Move away the httpd installed as the mod_auth_cas dependencyi and establish the right links to httpd24:

mv httpd/ httpd-old-httpd
ln -s /opt/rh/httpd24/root/etc/httpd /etc/httpd
mkdir -p /var/cache/httpd/mod_auth_cas
ln -s /var/cache/httpd/mod_auth_cas /opt/rh/httpd24/root/var/cache/httpd/mod_auth_cas
chmod a+rx /opt/rh/httpd24/root/var/cache/httpd/mod_auth_cas
ln -s /usr/lib64/httpd/modules/mod_auth_cas.so /opt/rh/httpd24/root/etc/httpd/modules/mod_auth_cas.so

The configuration files:

$ cat /opt/rh/httpd24/root/etc/httpd/conf.d/auth_cas.conf
LoadModule auth_cas_module modules/mod_auth_cas.so
CASCookiePath /var/cache/httpd/mod_auth_cas/
CASCertificatePath /etc/pki/tls/certs/ca-bundle.crt
CASLoginURL https://go.utah.edu/cas/login
CASValidateURL https://go.utah.edu/cas/serviceValidate
CASTimeout 0
$ cat /etc/httpd/conf.modules.d/10-auth_cas.conf
#
# mod_auth_cas is an Apache 2.2/2.4 compliant module that supports the
# CASv1 and CASv2 protocols
#
<IfModule !ssl_module>
    LoadModule ssl_module modules/mod_ssl.so
</IfModule>

LoadModule auth_cas_module modules/mod_auth_cas.so

And in /etc/ood/config/ood_portal.yml:

auth:
- 'AuthType CAS'
- 'Require valid-user'
- 'CASScope /'
- 'RequestHeader unset Authorization'

Build and install new Apache configuration

sudo /opt/ood/ood-portal-generator/sbin/update_ood_portal

Restart Apache:

sudo systemctl restart httpd24-httpd

Apache configuration

The stock Apache config that comes with CentOS is relatively weak. We have learned the hard way when a class of 30 people was unable to have everyone connected at the OnDemand server at the same time.
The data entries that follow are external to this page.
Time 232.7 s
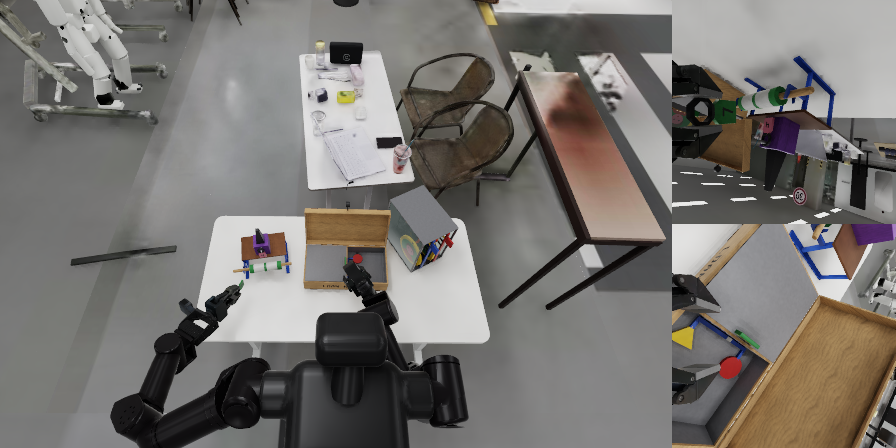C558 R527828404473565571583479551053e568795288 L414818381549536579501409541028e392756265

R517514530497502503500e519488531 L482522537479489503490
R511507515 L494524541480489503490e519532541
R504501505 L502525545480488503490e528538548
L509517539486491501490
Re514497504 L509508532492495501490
We follow the recommendations from OSC on the Apache settings. These settings have made the web server more responsive and allowed to support more connections at the same time. In particular, modify file /opt/rh/httpd24/root/etc/httpd/conf.modules.d/00-mpm.conf:

#LoadModule mpm_prefork_module modules/mod_mpm_prefork.so
LoadModule mpm_event_module modules/mod_mpm_event.so

<IfModule mpm_event_module>
  ServerLimit 32
  StartServers 2
  MaxRequestWorkers 512
  MinSpareThreads 25
  MaxSpareThreads 75
  ThreadsPerChild 32
  MaxRequestsPerChild 0
  ThreadLimit 512
  ListenBacklog 511
</IfModule>

Check Apache config syntax: /opt/rh/httpd24/root/sbin/httpd -t

Then restart Apache as systemctl try-restart httpd24-httpd.service httpd24-htcacheclean.service.

Check that the Server MPM is event: /opt/rh/httpd24/root/sbin/httpd -V

Web server monitoring

Monitoring the web server performance is useful to see if the web server configuration and hardware are sufficient for the needs. We installed Apache mod_status module and netdata monitoring tool following these instructions. Steve also added basic authentication to the netstat web server.

Cluster configuration files

Follow OOD docs, we have one for each cluster, listed in clusters.d of this repo.

Job templates

Following the job composer app docs, we have created a directory with templates in my user space (/uufs/chpc.utah.edu/common/home/u0101881/ondemand/chpc-myjobs-templates), which is symlinked to the OODs expected location:

$ ln -s /uufs/chpc.utah.edu/common/home/u0101881/ondemand/chpc-myjobs-templates /etc/ood/config/apps/myjobs/templates

Our user facing templates are versioned at a github repo.

SLURM setup

  • mount sys branch for SLURM
  • munge setup
$ sudo yum install munge-devel munge munge-libs
$ sudo rsync -av kingspeak1:/etc/munge/ /etc/munge/
$ sudo systemctl enable munge
$ sudo systemctl start munge

Replace kingspeak1 with your SLURM cluster name.

Frisco jobs setup

To launch jobs on our interactive "frisco" nodes, we use the Linux Host Adapter.

We follow the install instructions, in particular create files /etc/ood/config/clusters.d/frisco.yml and /etc/ood/config/apps/bc_desktop/frisco.yml. We create a Singularity container with CentOS7 and place it in the sys branch so that the frisco hosts can read it.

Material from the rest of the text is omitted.